The context: The day after Maine’s deadliest shooting in decades, David Trahan, the executive director of the gun-rights Sportsman’s Alliance of Maine, detailed talks with Mills over a consensus package of reforms.
They would likely include a state law banning “straw” purchases of firearms on behalf of people like Eaton who are barred as felons from having them, as well as more resources for the state’s “yellow flag” weapons restriction law. It was expected to come in a new omnibus bill from Mills.
Trahan said he believes those reforms could go forward now, but that the issue is being intertwined with talks among more progressive Democrats about further-reaching gun control policies that Mills and his group have opposed.
“I think we’re just now caught in the end-of-session, controversial, going-back-and-forth bartering that happens every year,” Trahan, a former Republican lawmaker, said.
Leading Democrats have been tight-lipped on these negotiations.
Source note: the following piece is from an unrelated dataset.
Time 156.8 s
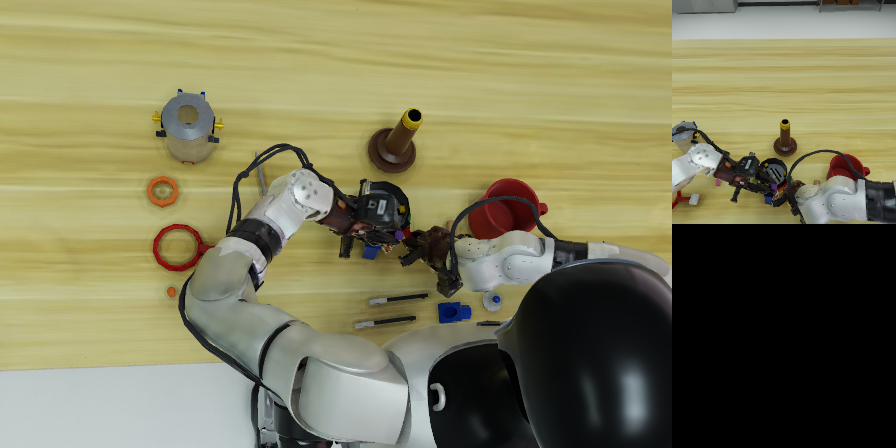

A Mills spokesperson said last week that the administration is “hopeful that we can put forward a bill that can garner bipartisan support and take continued meaningful action to protect public safety,” and a spokesperson for House Speaker Rachel Talbot Ross, D-Portland, did not respond to a request for comment.
Political tension: Talbot Ross is the leader of the Legislature’s progressive wing, and she has put forward perhaps the biggest gun-control measure of the year here that would require background checks on private sales and transfers of firearms.
Democrats voted that change out of committee alongside a 72-hour waiting period and other changes, even though Mills has opposed background check expansions citing Maine’s 2016 vote against the idea. Her stance and her alliance with Trahan’s group has been politically powerful in Augusta, inking the yellow flag law and keeping a cap on gun control.
What’s next: Those sweeping reforms are likely to get their floor votes sometime soon, but it is unclear if they will pass. There is a standalone straw purchase ban that won Republican support and could go through as well.
Supporters of those gun-control ideas are coming to the State House on Tuesday to lobby lawmakers ahead of initial votes. Lynn Ellis, the legislative director for the Maine Gun Safety Coalition, said while it has not had all the details of the alliance’s negotiations with the governor, it supports the straw purchase ban and could support other elements as well.
“At the same time, where we can’t seem to come to consensus is on background checks and a 72-hour waiting period,” she said.
On the other side of the debate, Trahan said he has general agreement with the Mills administration on straw purchases and other changes. He also wants to more directly address situations like Eaton’s with a bill likely to come next year that would require probation-type checks on homes that violent felons released from prison are going to stay in.
“We can do better when we’re releasing dangerous people into society,” he said.